Now, lest you think that, as per the last post, TDI voyages are overly eggheady, we wish — with this post — to assure you this is decidedly not the case. We have blood pumping through our veins too. And since we’re all mature adults here, we can let you in on a secret. We normally don’t publish this in the brochure, but as a special, optional extra available only on our Historic Cities of the Sea, Mediterranean Music Festival, Journey of Aeneas, and Journey of Odysseus voyages — as well as a devious little departure from your kids on board Voyage to the Lands of Gods and Heroes –
we can take you to a brothel.
Don’t worry. This brothel’s been out of service for 1,928 years. After painstaking restorations, ancient Pompeii’s brothel was opened to tourists in 2006. Known as the Lupanare (after the Latin for she-wolf, which was ancient slang for a prostitute) it contains naughty frescoes much, much more salacious than

this one — which we will not show you, but we won’t mind terribly if you peruse them here. “It’s like a menu,” is what the tour guides like to say.

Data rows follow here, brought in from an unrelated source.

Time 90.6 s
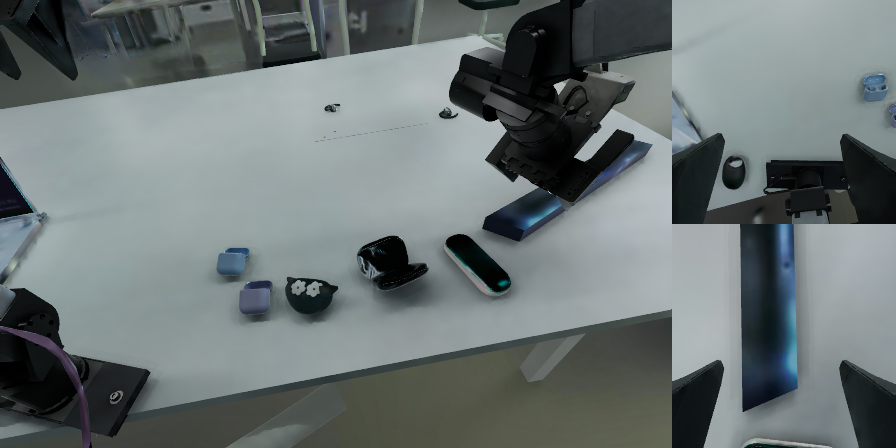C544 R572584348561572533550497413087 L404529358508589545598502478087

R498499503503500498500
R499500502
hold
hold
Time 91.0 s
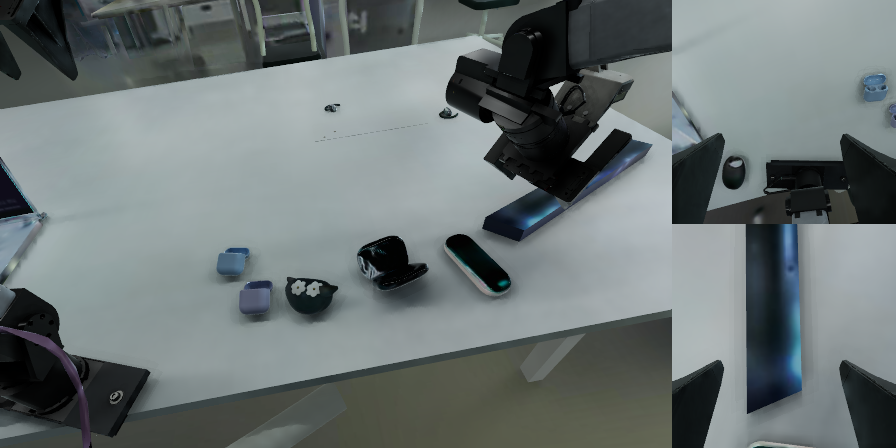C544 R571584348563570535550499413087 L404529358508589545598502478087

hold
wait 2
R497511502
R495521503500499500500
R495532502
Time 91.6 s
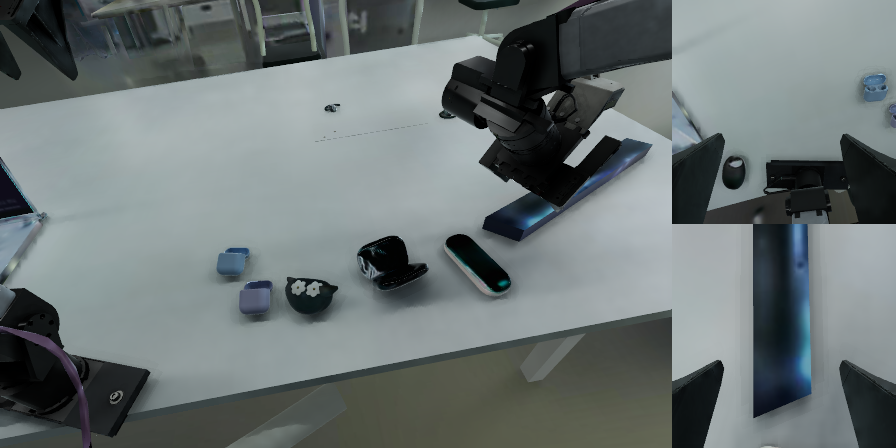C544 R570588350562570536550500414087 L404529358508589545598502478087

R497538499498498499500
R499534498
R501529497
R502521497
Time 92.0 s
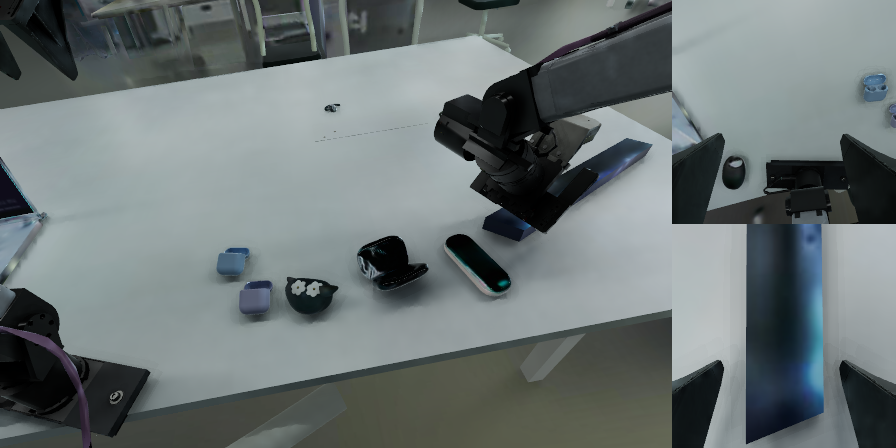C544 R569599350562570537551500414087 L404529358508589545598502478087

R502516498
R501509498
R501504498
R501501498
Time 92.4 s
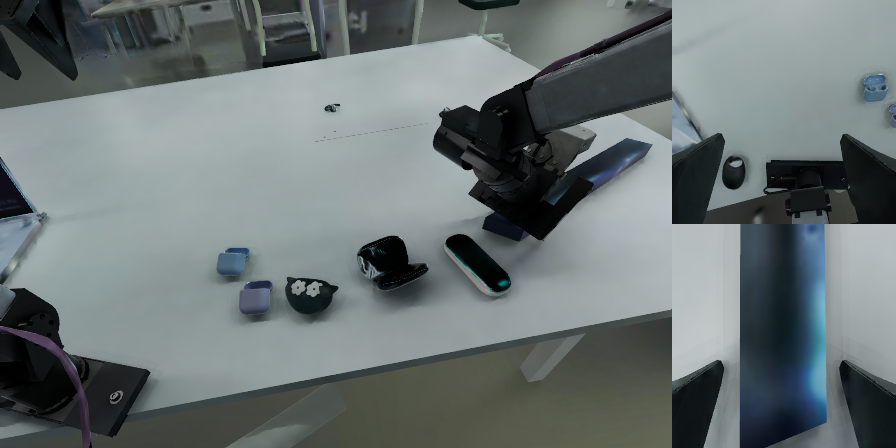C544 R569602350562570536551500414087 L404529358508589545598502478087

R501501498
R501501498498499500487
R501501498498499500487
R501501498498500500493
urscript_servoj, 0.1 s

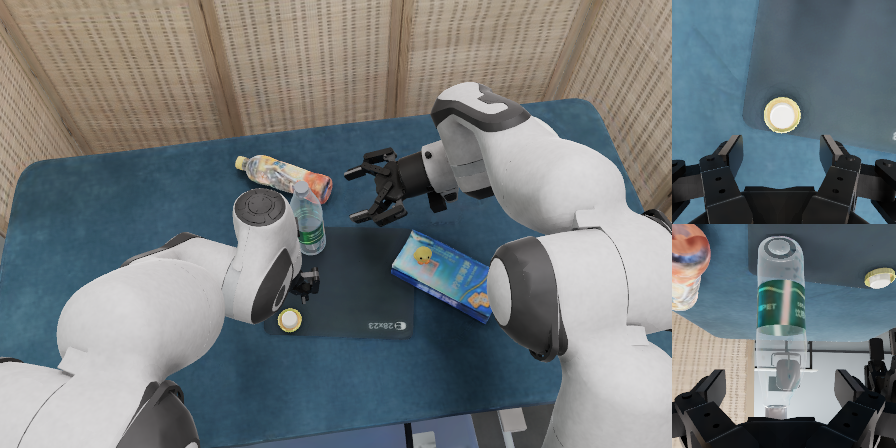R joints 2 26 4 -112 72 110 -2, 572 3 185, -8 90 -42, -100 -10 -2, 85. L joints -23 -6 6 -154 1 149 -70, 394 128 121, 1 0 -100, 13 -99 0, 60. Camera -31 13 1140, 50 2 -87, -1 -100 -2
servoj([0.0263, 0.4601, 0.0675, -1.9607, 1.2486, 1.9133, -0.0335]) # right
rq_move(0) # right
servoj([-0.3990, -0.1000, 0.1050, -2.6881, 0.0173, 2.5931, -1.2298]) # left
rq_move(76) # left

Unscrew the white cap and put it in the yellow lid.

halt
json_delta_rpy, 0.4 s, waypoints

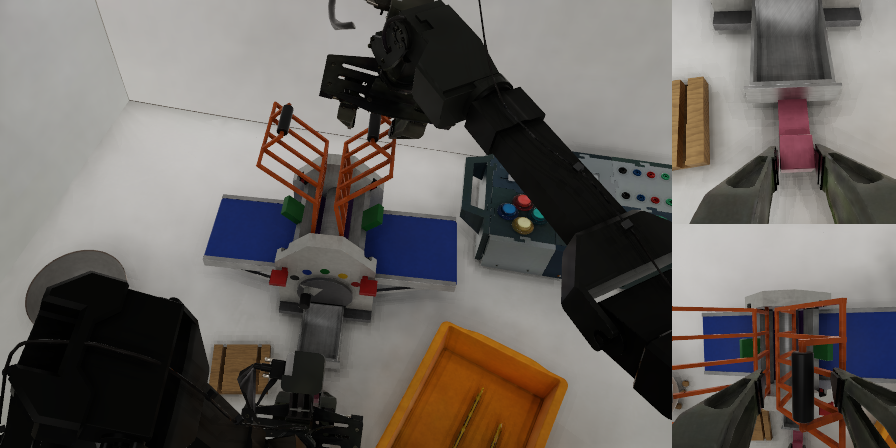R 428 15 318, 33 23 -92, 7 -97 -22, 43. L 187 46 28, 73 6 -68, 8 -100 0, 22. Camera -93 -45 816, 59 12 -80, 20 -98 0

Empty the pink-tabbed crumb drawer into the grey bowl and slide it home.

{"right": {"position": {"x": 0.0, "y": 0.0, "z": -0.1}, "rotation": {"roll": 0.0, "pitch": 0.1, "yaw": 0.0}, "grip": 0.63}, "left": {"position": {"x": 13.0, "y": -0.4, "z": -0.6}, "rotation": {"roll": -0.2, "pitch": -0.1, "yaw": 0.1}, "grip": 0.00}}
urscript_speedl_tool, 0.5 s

But, according to Spiegel Online, these were highly idealized sexual images; the reality of prostitution in Pompeii was less erotic:
The windowless chambers where the prostitutes worked were separated from the anteroom only by curtains. Archaeologists discovered marks on the stone blocks that indicate customers didn’t even remove their sandals during sex… “In fact, this place where people went in search of pleasure was probably profoundly joyless.” That’s how an article in the German archaeology journal Abenteuer Archäologie sums up what scientists know about the brothel. “The cramped and uncomfortable chambers, stuffy and blackened by soot from candles, couldn’t have offered any very cultivated form of pleasure,” according to the article.
Pompeii’s prostitutes were mainly slaves of Greek or Oriental origin. But that’s only one reason why they were available so cheaply. Former slaves often continued to work in the sex trade. They hadn’t been trained in any other profession, and so they often had no real alternative. And not all women who worked as prostitutes were slaves. Customers had all sorts of women to choose from, and this may have helped to keep prices low.

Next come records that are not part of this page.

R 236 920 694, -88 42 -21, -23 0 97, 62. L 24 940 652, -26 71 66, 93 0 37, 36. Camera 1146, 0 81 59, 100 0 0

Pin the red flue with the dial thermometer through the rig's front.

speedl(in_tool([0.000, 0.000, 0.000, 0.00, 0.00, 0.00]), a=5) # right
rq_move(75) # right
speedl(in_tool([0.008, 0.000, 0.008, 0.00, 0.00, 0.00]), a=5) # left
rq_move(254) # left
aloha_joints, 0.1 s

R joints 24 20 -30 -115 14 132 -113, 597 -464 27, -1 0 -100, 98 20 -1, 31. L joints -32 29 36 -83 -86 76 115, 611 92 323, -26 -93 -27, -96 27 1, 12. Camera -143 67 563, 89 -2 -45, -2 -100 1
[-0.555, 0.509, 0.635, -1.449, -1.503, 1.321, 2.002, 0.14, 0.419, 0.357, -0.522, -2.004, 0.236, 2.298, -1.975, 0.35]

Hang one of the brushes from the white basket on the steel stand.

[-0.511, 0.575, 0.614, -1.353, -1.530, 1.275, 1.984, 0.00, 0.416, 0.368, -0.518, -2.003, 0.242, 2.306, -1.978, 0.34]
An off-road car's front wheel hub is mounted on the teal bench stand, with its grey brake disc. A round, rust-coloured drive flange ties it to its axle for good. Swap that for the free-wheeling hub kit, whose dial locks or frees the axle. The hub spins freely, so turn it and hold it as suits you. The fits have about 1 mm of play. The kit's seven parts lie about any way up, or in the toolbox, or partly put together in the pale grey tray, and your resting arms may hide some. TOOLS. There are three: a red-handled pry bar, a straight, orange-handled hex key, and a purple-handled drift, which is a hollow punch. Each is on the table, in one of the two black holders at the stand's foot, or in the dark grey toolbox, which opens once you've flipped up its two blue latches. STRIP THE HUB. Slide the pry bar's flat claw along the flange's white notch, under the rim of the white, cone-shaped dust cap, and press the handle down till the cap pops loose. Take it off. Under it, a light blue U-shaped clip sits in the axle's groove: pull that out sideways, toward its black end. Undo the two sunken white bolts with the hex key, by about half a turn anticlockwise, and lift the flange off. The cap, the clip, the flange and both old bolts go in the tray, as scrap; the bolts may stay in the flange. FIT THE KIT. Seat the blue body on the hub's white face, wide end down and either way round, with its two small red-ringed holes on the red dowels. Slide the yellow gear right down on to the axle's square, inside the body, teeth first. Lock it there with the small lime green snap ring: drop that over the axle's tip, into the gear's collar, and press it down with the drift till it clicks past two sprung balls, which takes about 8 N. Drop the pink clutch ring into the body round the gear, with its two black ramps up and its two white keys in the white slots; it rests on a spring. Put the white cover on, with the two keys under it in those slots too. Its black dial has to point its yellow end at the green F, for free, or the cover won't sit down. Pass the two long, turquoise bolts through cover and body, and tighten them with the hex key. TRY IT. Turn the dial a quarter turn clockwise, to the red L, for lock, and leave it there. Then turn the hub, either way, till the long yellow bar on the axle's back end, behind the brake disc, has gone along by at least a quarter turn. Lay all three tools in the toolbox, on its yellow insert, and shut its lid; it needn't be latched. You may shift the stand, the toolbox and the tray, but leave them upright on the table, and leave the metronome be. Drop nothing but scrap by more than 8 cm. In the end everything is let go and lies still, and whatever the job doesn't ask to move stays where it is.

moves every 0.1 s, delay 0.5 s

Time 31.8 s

However the London Times article notes that
There was even some evidence that Roman women frequented brothels for sex with male prostitutes.
It is lucky that we can see the more “adult” side of ancient Pompeii. The Times also notes that
Erotic objects found during the 18th and 19th-century excavations were considered so salacious they were kept in a “secret cabinet” at the National Archeological Museum in Naples, to which only those deemed to be of “mature age and respected morals” were admitted. The objects include a statuette of the god Pan copulating with a goat, and numerous phallic symbols, considered by the Romans to be good luck or fertility charms.
In other words, what TDI offers isn’t your grandfather’s Baedeker cruise.